Abstract
Atomistic modeling of radiation damage through displacement cascades is deceptively non-trivial. Due to the high energy and stochastic nature of atomic collisions, individual primary knock-on atom (PKA) cascade simulations are computationally expensive and ill-suited for length and dose upscaling. We describe a reduced-order atomistic cascade model capable of predicting and replicating radiation events in metals across a wide range of recoil energies.
Our methodology approximates cascade and displacement damage production by modeling the cascade as a core-shell atomic structure composed of two damage production estimators, namely an athermal recombination corrected displacements per atom (arc-dpa) in the shell and a replacements per atom (rpa) representing atomic mixing in the core. These estimators are calibrated from explicit PKA simulations and a standard displacement damage model that incorporates cascade defect production efficiency and mixing effects.

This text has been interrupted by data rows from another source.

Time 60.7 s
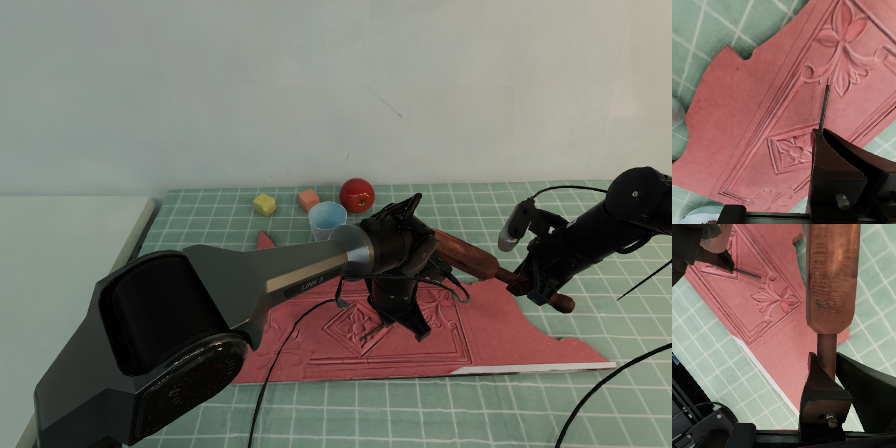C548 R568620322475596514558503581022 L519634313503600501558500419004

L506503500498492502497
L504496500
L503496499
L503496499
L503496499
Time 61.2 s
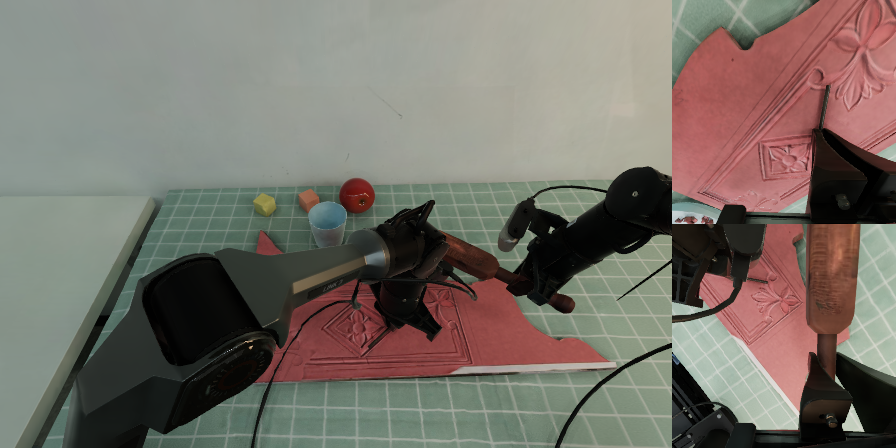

We illustrate the predictability and accuracy of our reduced-order atomistic cascade method and discuss some applications to radiation damage in metals and alloys.
Bio
Chaitanya Deo, Ph.D.
Professor
Georgia Institute of Technology
Dr. Chaitanya Deo is the Southern Nuclear Professor of Nuclear and Radiological Engineering in the George W. Woodruff School of Mechanical Engineering. His research interests include computational modeling, materials behavior under extreme environments and structure- processing relationships in metals and ceramics. Dr. Deo has developed atomistic and microstructural models of the structure-property- processing relationships in actinide metals and alloys (U, Pu alloys) for nuclear fuel and forensics applications and studied radiation effects in materials. He earned PhD from the University of Michigan in Materials Science and Engineering and Scientific Computing.